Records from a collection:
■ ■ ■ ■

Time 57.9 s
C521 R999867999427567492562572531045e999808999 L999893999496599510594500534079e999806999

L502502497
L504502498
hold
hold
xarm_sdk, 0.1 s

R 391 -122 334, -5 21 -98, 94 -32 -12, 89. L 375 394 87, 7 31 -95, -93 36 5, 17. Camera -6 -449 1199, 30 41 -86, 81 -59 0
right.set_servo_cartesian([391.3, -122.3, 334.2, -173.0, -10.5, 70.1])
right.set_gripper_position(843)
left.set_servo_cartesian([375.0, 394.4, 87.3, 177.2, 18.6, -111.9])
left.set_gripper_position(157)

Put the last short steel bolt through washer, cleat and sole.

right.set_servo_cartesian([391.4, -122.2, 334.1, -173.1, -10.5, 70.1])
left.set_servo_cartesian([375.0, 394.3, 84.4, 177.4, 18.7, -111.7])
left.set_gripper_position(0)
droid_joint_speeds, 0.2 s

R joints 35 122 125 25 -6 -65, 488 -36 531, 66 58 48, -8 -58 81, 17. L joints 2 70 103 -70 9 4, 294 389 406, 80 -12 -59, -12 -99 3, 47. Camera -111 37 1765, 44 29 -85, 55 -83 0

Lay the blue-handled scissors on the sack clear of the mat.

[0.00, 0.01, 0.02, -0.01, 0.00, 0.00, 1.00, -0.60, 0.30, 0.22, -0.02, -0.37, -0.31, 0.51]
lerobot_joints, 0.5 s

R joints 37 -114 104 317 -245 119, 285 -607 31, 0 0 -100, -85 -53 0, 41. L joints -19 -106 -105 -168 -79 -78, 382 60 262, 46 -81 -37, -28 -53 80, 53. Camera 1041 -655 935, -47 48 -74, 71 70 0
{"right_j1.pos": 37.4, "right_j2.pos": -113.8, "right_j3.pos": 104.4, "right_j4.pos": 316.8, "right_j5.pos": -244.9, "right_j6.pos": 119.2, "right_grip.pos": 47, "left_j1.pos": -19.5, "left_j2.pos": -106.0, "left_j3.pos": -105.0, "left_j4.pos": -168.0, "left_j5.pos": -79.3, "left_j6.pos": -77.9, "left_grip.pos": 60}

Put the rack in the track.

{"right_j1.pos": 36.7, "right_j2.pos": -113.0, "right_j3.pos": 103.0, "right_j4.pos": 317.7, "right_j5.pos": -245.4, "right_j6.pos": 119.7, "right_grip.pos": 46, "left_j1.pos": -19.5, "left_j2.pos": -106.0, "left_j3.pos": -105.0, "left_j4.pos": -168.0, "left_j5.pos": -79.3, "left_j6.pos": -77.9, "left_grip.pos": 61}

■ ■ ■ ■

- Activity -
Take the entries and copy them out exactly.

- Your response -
Time 57.9 s
C521 R999867999427567492562572531045e999808999 L999893999496599510594500534079e999806999

L502502497
L504502498
hold
hold
xarm_sdk, 0.1 s

R 391 -122 334, -5 21 -98, 94 -32 -12, 89. L 375 394 87, 7 31 -95, -93 36 5, 17. Camera -6 -449 1199, 30 41 -86, 81 -59 0
right.set_servo_cartesian([391.3, -122.3, 334.2, -173.0, -10.5, 70.1])
right.set_gripper_position(843)
left.set_servo_cartesian([375.0, 394.4, 87.3, 177.2, 18.6, -111.9])
left.set_gripper_position(157)

Put the last short steel bolt through washer, cleat and sole.

right.set_servo_cartesian([391.4, -122.2, 334.1, -173.1, -10.5, 70.1])
left.set_servo_cartesian([375.0, 394.3, 84.4, 177.4, 18.7, -111.7])
left.set_gripper_position(0)
droid_joint_speeds, 0.2 s

R joints 35 122 125 25 -6 -65, 488 -36 531, 66 58 48, -8 -58 81, 17. L joints 2 70 103 -70 9 4, 294 389 406, 80 -12 -59, -12 -99 3, 47. Camera -111 37 1765, 44 29 -85, 55 -83 0

Lay the blue-handled scissors on the sack clear of the mat.

[0.00, 0.01, 0.02, -0.01, 0.00, 0.00, 1.00, -0.60, 0.30, 0.22, -0.02, -0.37, -0.31, 0.51]
lerobot_joints, 0.5 s

R joints 37 -114 104 317 -245 119, 285 -607 31, 0 0 -100, -85 -53 0, 41. L joints -19 -106 -105 -168 -79 -78, 382 60 262, 46 -81 -37, -28 -53 80, 53. Camera 1041 -655 935, -47 48 -74, 71 70 0
{"right_j1.pos": 37.4, "right_j2.pos": -113.8, "right_j3.pos": 104.4, "right_j4.pos": 316.8, "right_j5.pos": -244.9, "right_j6.pos": 119.2, "right_grip.pos": 47, "left_j1.pos": -19.5, "left_j2.pos": -106.0, "left_j3.pos": -105.0, "left_j4.pos": -168.0, "left_j5.pos": -79.3, "left_j6.pos": -77.9, "left_grip.pos": 60}

Put the rack in the track.

{"right_j1.pos": 36.7, "right_j2.pos": -113.0, "right_j3.pos": 103.0, "right_j4.pos": 317.7, "right_j5.pos": -245.4, "right_j6.pos": 119.7, "right_grip.pos": 46, "left_j1.pos": -19.5, "left_j2.pos": -106.0, "left_j3.pos": -105.0, "left_j4.pos": -168.0, "left_j5.pos": -79.3, "left_j6.pos": -77.9, "left_grip.pos": 61}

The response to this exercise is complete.